Chip Prince, NYCGMC accompanist. As a seventh-grader in Lancaster, New Hampshire, Chip was roped into playing the piano for his junior-high chorus and liked it so much that he continued accompanying choirs through high school and "far too many years of college" at Brigham Young University. Since then he has conducted and played keyboards in Broadway and Off-Broadway shows such as Les Misérables, Ragtime, Fermat's Last Tango, Grey Gardens, The Fantasticks, Titanic, and Baz Luhrmann’s La Bohème. Between Broadway gigs he collaborates with cabaret artists Evangelia Kingsley and Mary Setrakian as music director/pianist. Chip has recently sung tenor professionally as a member of the 2006 Bard Festival Chorus. As an amateur he has sung with Harold Rosenbaum’s Canticum Novum Singers (including appearances in Peter Schickele’s P. D. Q. Bach concerts), the One World Symphony Chorus, the New York City Gay Men’s Chorus, and Nelly Vuksic’s Americas Vocal Ensemble. Chip’s partner of over ten years is John Bauder.

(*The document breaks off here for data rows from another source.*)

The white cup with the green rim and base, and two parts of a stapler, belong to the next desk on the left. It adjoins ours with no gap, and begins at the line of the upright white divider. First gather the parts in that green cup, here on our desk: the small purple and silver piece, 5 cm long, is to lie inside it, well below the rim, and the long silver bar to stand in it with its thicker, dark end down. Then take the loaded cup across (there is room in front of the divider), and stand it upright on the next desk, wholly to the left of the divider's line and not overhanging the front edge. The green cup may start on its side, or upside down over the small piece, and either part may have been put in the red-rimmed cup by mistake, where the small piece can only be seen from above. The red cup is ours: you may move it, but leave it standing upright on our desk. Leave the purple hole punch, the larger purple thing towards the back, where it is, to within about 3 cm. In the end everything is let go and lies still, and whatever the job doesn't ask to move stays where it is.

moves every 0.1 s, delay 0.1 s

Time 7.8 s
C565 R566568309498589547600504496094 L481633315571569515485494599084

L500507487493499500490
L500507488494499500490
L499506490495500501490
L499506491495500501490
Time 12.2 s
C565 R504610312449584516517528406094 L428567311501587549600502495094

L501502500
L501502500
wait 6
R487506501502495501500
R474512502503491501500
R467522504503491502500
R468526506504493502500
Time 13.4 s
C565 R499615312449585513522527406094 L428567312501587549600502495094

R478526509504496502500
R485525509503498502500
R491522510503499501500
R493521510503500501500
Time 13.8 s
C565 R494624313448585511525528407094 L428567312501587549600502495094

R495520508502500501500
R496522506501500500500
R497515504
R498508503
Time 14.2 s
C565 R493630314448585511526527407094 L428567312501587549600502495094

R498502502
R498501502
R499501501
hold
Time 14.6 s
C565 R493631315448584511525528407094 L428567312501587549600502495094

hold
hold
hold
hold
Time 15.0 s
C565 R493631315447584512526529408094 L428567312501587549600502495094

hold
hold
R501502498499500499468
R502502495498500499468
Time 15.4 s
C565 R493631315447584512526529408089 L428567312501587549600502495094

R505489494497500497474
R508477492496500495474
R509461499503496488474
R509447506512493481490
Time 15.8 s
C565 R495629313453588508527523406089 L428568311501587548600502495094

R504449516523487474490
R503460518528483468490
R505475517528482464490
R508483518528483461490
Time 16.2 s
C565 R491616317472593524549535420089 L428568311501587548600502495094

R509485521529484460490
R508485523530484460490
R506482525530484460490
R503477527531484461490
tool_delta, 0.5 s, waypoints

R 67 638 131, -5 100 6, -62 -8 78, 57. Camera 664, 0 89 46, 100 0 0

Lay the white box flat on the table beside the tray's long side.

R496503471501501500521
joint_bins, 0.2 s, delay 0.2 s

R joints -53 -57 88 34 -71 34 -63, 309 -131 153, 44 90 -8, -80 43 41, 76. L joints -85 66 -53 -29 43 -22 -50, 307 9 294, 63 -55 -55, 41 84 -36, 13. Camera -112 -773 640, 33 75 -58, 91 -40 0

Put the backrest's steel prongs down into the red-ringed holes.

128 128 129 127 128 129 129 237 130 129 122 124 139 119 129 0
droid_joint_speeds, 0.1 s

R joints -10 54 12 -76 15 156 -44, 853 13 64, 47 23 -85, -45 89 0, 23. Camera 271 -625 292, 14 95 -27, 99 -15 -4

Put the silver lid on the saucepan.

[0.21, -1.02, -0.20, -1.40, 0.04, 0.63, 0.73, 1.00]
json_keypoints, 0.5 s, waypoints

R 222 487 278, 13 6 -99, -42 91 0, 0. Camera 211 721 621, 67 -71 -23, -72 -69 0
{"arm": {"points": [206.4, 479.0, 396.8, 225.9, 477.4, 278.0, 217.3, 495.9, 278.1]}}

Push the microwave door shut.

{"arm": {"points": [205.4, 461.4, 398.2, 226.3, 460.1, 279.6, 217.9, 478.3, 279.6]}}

Tom McGillis has been the principal sign language interpreter for NYCGMC since 1988. His other artistic signing credits include Christmas Revels and several productions with Very Special Arts Theatre Company, the George Street Playhouse and the Paper Mill Playhouse. Tom has voice-interpreted signed productions, including Progress at the Hudson Guild Theatre and Handstone Productions' Anna and Danilo. He studied artistic interpretation at the Juilliard School. He has presented workshops for GALA Choruses, addressing interpreting issues for choral performances. By day, Tom is Vice President of Human Resources for Guideline, Inc., a global business advisory firm. Tom also serves on several business advisory boards, and is a dedicated advocate for individuals with disabilities, in employment, education, and the arts.